La resignación de Julia solo la explica su bendita ignorancia. Qué va a saber ella de ese circo llamado COP26 hablando de justicia con la población que más paga las consecuencias de la crisis energética provocada por otros. Ella solo sabe que ahora la pensión no le alcanza, sin cuestionar la ética de los que han convertido un servicio básico en artículo de lujo y lanzan consignas para evitar el dispendio energético, mientras se permiten el lujo de despilfarrarlo en luces ‘navideñas’ durante cuarenta días, sin sonrojarse siquiera, ante más de cinco millones de españoles pasando frío en sus casas. Los mismos que un día oyeron que vivían por encima de sus posibilidades y sin saber cómo, han acabado viviendo por debajo de sus derechos.

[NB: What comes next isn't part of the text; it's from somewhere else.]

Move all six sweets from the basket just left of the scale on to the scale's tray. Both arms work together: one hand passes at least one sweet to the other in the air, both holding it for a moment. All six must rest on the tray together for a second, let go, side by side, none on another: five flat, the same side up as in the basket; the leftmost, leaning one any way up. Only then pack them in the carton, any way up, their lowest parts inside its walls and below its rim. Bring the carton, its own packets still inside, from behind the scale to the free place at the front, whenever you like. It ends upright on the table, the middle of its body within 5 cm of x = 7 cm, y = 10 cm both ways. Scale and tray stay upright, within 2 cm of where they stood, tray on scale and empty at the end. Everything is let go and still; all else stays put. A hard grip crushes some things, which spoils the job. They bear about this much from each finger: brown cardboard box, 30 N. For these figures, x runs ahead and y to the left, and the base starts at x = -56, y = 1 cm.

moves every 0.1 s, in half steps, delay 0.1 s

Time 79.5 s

Qué va a saber Julia de todo esto.Ella, desde esa bendita ignorancia, piensa que los adornos que ve desde noviembre serán cosa de jóvenes, que apuran tanto el tiempo y para todo tienen prisa. Simplemente agradece los destellos que estos días, cuando oscurece, se cuelan por su ventana y bailan por el techo matando las habituales sombras. Pero lo que más le gusta es la estrella que aparece en su pared como un capricho del destino. En realidad, todo esto es el reflejo de la decoración navideña del comercio sobre el que vive. Y aunque no estaba previsto, se remanga, despierta a José, María y al Niño que dormían en la caja de zapatos y los coloca sobre el tapete de ganchillo, justo debajo de esa sombra de cinco puntas que convierte el rincón del cuarto en una Navidad pequeñita, creada para ella, en la que sólo echa en falta los villancicos. Que a nadie se le ocurra explicarle la delirante historia que acabó con ellos.

Ante tanto circo, la habitual huida al silencio y al calor de una chimenea, este año con un desgarro personal que me permito dejar aquí, con mis disculpas, porque hoy valen sentimientos. No me resisto a dedicar unas palabras a mis tres estrellas, una pequeña constelación confinada por esta pesadilla que vivimos, y decirles que a pesar de su ausencia: mi Navidad son ellas.

Pan para los que no lo tengan, luces para los que las necesiten… y Salud y Calma para todos.

Y a Julia, Feliz Navidad. La tuya. La que, con tres figuritas, una sombra estrellada y unas naranjas, mantienes intacta.